Automatic Extraction of Structured Information from Brain MRI Reports Using an Open-Weight Large Language Model
Automatic Extraction of Structured Information from Brain MRI Reports Using an Open-Weight Large Language Model
使用开源权重大型语言模型从脑部 MRI 报告中自动提取结构化信息
Abstract: 摘要:
Objectives: Automatic data extraction from free-text radiology reports enables large-scale research, but few studies assessed the performance of large language models (LLMs) on Dutch neuroradiology reports. 目标:从自由文本放射学报告中自动提取数据有助于进行大规模研究,但目前很少有研究评估大型语言模型(LLM)在荷兰语神经放射学报告上的表现。
Methods: We analyzed 947 brain MRI reports from a tertiary memory clinic (2016-2021), authored by consultant neuroradiologists. Trained medical students annotated thirty variables; 100 reports were double-annotated to assess inter-rater reliability. We evaluated the performance of the open-weight LLM LLaMA 3.1 using different languages (Dutch vs. English translation) and few-shot prompting with different example selection strategies. Performance was evaluated using balanced accuracy for categorical variables, accuracy and mean absolute error for counts, and text similarity for free-text. Metrics were computed across 10 random splits of the 947 reports. 方法:我们分析了来自一家三级记忆诊所(2016-2021年)的 947 份由神经放射科顾问医生撰写的脑部 MRI 报告。受过培训的医学生对 30 个变量进行了标注;其中 100 份报告进行了双重标注以评估评分者间信度。我们评估了开源权重 LLM LLaMA 3.1 在不同语言(荷兰语与英语翻译版)以及采用不同示例选择策略的少样本提示(few-shot prompting)下的表现。性能评估指标包括:分类变量的平衡准确率、计数变量的准确率和平均绝对误差,以及自由文本的文本相似度。
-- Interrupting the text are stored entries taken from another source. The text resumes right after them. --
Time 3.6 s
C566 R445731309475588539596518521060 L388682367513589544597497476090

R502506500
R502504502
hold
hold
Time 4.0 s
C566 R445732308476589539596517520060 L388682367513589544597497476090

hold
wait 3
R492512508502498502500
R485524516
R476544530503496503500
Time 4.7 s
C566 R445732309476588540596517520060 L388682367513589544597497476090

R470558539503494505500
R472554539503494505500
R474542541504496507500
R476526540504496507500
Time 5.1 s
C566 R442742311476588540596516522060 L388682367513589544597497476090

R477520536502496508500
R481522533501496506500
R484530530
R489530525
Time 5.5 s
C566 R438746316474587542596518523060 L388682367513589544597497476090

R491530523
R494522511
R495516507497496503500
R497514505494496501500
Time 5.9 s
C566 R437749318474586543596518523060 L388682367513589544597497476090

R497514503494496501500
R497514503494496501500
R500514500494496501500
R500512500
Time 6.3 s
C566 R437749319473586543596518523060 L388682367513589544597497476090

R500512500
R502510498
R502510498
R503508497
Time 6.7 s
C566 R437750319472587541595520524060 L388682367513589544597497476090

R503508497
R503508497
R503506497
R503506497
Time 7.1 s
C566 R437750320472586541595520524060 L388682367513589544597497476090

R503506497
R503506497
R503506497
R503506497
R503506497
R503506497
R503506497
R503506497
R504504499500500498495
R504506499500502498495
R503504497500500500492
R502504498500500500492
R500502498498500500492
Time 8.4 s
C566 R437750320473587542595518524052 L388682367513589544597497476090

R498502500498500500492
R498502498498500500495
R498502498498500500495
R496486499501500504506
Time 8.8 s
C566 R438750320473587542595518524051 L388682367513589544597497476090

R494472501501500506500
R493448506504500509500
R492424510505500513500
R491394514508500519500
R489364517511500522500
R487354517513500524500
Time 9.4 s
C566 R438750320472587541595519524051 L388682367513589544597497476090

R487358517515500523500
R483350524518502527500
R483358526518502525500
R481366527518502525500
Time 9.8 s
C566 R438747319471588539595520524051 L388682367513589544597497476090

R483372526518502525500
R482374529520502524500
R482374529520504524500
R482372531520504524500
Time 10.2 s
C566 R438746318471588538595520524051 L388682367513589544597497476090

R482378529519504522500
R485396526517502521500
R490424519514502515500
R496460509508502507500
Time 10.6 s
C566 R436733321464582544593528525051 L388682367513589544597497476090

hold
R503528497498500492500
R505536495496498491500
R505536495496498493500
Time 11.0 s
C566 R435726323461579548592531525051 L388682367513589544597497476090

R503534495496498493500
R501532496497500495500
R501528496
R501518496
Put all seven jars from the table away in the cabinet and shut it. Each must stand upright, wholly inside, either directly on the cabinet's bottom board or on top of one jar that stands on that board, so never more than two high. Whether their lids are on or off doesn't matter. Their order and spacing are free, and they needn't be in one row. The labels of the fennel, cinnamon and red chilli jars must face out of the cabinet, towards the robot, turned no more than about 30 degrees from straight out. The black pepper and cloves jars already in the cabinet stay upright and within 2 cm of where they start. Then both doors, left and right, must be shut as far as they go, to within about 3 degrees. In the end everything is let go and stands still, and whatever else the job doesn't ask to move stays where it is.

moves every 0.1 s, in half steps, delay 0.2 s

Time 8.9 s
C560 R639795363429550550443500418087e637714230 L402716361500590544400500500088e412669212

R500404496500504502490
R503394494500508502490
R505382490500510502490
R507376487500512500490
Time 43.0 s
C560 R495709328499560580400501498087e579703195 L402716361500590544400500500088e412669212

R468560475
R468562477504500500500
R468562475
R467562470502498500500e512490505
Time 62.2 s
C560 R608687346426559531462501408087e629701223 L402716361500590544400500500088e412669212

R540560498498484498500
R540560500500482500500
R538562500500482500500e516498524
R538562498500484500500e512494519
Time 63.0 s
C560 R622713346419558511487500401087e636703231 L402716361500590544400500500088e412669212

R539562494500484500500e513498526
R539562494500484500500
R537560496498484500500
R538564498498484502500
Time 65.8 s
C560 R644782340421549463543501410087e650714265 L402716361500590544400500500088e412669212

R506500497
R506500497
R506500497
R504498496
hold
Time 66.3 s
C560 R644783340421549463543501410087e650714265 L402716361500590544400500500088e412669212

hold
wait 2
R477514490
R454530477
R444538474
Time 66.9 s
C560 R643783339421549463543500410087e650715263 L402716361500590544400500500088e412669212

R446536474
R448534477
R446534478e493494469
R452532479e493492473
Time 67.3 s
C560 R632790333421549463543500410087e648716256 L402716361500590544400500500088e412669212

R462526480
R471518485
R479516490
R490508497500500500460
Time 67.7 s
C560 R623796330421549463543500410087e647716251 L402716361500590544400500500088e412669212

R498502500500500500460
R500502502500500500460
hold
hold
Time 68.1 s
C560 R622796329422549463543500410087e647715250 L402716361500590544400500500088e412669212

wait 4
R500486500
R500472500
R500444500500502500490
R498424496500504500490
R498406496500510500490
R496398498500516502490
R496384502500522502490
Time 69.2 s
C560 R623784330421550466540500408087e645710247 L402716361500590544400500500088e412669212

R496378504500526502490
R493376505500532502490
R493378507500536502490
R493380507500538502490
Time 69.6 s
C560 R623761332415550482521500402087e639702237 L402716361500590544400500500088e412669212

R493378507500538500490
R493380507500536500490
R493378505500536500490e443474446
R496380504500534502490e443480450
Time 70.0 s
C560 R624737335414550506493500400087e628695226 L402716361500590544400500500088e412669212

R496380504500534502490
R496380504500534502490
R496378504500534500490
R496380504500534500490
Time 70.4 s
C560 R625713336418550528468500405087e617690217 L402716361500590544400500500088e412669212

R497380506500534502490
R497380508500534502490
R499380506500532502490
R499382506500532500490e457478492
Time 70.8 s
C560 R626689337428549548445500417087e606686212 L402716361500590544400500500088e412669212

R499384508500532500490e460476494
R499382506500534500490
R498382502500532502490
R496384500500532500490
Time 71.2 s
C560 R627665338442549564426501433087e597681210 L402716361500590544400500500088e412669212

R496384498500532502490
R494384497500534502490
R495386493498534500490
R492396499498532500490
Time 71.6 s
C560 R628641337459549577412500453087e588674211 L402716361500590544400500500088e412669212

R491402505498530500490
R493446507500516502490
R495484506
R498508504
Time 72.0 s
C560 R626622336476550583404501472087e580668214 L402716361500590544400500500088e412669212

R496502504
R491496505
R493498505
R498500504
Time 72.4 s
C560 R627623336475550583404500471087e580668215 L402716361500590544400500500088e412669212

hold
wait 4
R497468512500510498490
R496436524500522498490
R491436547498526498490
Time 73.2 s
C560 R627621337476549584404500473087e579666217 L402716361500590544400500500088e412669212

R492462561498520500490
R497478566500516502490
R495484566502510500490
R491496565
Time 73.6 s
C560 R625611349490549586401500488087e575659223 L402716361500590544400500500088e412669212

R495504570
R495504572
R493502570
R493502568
各项指标均在 947 份报告的 10 次随机拆分中计算得出。
Results: LLaMA 3.1 demonstrated high zero-shot performance for visual rating scores (mean [95%-CI]): Medial Temporal Atrophy: 90% [77-100%] on the left and 96% [94-99%] on the right, Global Cortical Atrophy: 87% [83-91%], and Fazekas: 94% [93-96%]. Microbleed mentions were detected with 93% accuracy [92-95%] and infarct mentions with 82% [80-84%]. Text similarity for lesion location reached 0.95 [0.95-0.96]. Performance was lower for numerical variables: 80% [78-82%] for the number of microbleeds and 66% [63-68%] for infarcts. English translation yielded comparable results. Few-shot prompting improved performance for numerical variables, achieving 92% [90-93%] for microbleeds and 81% [77-85%] for infarcts using structural similarity-based selection. 结果:LLaMA 3.1 在视觉评分指标上表现出极高的零样本(zero-shot)性能(平均值 [95% 置信区间]):内侧颞叶萎缩:左侧 90% [77-100%],右侧 96% [94-99%];整体皮质萎缩:87% [83-91%];Fazekas 评分:94% [93-96%]。微出血提及的检测准确率为 93% [92-95%],梗死提及的检测准确率为 82% [80-84%]。病灶位置的文本相似度达到 0.95 [0.95-0.96]。数值型变量的表现相对较低:微出血数量为 80% [78-82%],梗死数量为 66% [63-68%]。英语翻译版本得出的结果与荷兰语相当。少样本提示提升了数值型变量的表现,在使用基于结构相似性的选择策略时,微出血的准确率达到 92% [90-93%],梗死的准确率达到 81% [77-85%]。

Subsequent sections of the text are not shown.